I am carrying out logistic regression on a a mix of categorical and numeric features.
I want to create a pipeline, that does some transforms, but also includes a StandardScaler
on the numeric columns, but not the categorical columns.
Here is how my pipeline currently looks:
# Categorical Features (which are all strings)
stringindexers = [StringIndexer(
inputCol=column,
outputCol=column+"_Index") for column in categorical_columns]
onehotencoder_categorical = OneHotEncoderEstimator(
inputCols = [column + "_Index" for column in categorical_columns],
outputCols = [column + "_Vec" for column in categorical_columns])
categorical_columns_class_vector = [col + "_Vec" for col in categorical_columns]
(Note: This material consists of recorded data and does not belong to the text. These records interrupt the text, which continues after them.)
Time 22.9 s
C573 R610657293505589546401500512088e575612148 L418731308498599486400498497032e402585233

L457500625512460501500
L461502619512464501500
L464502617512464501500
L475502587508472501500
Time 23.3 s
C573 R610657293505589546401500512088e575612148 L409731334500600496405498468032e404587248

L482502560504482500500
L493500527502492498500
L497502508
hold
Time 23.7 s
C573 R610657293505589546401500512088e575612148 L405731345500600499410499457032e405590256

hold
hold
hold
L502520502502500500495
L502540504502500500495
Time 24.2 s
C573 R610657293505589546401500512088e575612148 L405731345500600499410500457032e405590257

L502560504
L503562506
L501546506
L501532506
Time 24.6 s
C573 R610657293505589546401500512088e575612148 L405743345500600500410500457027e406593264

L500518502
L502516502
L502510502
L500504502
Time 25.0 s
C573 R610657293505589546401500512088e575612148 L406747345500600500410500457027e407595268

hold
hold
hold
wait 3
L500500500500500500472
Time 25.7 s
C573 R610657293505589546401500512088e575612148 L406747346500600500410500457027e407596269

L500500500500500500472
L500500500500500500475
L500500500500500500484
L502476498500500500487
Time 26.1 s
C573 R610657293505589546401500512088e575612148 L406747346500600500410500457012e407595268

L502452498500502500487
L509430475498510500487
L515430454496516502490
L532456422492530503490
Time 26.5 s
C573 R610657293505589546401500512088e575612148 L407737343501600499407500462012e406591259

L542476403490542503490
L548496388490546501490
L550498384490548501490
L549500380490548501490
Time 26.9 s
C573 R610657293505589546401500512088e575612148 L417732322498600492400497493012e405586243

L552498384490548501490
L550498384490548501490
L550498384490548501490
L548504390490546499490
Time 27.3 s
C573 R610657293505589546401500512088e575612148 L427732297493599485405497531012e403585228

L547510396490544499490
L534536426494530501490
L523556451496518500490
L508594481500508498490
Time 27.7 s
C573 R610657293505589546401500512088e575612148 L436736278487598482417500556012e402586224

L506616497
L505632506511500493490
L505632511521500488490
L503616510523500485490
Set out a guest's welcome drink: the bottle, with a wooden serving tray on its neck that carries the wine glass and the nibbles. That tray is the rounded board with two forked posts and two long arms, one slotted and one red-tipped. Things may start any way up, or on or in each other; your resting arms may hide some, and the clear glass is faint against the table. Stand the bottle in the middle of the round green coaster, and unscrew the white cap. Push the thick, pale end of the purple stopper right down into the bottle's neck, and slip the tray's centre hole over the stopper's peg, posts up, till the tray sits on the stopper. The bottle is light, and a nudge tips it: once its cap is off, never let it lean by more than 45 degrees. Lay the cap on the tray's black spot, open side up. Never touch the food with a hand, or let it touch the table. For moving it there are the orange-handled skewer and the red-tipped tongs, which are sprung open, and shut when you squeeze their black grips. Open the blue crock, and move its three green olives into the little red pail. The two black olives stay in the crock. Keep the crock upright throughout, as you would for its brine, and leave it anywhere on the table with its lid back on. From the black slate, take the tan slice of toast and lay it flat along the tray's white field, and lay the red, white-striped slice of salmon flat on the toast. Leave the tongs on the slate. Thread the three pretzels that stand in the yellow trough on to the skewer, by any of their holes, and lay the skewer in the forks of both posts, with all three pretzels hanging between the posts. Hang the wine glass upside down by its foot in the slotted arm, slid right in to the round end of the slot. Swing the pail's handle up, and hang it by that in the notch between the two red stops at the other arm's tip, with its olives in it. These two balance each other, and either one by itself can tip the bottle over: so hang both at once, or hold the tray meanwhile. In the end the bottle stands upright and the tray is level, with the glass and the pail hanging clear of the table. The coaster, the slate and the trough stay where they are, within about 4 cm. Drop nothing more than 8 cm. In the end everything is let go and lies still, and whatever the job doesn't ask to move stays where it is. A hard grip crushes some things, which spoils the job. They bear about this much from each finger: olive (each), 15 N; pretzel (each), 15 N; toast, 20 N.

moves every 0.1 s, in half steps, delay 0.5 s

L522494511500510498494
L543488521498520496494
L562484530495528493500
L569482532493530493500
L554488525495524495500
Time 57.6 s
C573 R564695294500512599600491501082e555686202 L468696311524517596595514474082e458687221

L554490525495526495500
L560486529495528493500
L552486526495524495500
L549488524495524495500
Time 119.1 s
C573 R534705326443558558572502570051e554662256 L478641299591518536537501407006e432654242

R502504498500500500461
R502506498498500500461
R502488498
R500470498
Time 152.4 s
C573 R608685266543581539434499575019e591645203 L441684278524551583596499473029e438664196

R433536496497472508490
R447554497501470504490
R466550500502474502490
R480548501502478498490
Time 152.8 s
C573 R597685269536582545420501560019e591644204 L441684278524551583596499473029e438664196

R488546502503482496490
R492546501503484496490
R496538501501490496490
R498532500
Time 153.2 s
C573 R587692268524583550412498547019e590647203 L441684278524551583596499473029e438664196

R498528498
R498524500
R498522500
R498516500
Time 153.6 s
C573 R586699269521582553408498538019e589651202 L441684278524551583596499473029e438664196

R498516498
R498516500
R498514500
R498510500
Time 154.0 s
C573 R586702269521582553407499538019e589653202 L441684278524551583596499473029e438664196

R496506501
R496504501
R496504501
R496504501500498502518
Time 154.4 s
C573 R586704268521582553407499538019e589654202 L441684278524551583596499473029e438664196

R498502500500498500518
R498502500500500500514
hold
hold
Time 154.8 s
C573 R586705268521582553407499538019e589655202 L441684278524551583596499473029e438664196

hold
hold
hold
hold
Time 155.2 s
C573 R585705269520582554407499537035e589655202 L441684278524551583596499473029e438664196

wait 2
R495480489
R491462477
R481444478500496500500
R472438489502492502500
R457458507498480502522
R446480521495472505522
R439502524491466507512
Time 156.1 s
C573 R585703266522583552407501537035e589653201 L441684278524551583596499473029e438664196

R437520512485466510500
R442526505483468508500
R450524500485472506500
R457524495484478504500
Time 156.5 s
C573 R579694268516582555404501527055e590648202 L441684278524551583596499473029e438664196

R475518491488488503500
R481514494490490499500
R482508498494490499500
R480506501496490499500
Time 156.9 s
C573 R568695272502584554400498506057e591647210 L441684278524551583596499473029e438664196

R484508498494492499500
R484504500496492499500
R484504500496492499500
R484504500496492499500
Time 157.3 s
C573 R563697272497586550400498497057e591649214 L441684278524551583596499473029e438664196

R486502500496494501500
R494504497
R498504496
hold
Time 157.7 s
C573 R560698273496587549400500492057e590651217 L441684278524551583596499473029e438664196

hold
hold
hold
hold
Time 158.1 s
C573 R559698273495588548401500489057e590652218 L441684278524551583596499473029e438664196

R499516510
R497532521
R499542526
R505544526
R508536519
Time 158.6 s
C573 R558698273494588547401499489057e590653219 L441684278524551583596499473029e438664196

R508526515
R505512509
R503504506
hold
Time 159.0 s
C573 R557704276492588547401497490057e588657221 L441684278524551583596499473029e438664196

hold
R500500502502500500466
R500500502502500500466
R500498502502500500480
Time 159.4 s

categorical_numerical_inputs = categorical_columns_class_vector + numerical_columns
# Assembler for all columns
assembler = VectorAssembler(inputCols = categorical_numerical_inputs,
outputCol="features")
pipeline = Pipeline(
stages=[*stringindexers,
onehotencoder_categorical,
assembler,
StandardScaler(
withStd=True,
withMean=False,
inputCol="features",
outputCol="scaledFeatures")
]
)
pipeline.fit(df_pivot_sample).transform(df_pivot_sample).limit(2).toPandas()
However, this applies the Standard Scaler to all of the columns, including those that have been transformed from being categorical features.
How do I structure the above pipeline, so that I only perform the StandardScaler on the numeric columns? Do I need to change the order of the vector assembler.
Should I change the assembler, to only do the assmebler after I've scaled the numeric columns. And save the new columns with a new column suffix?
This answer seems to indicate this is the right way tot go for scikit-learn, but I don't know how to do it for ML Pyspark.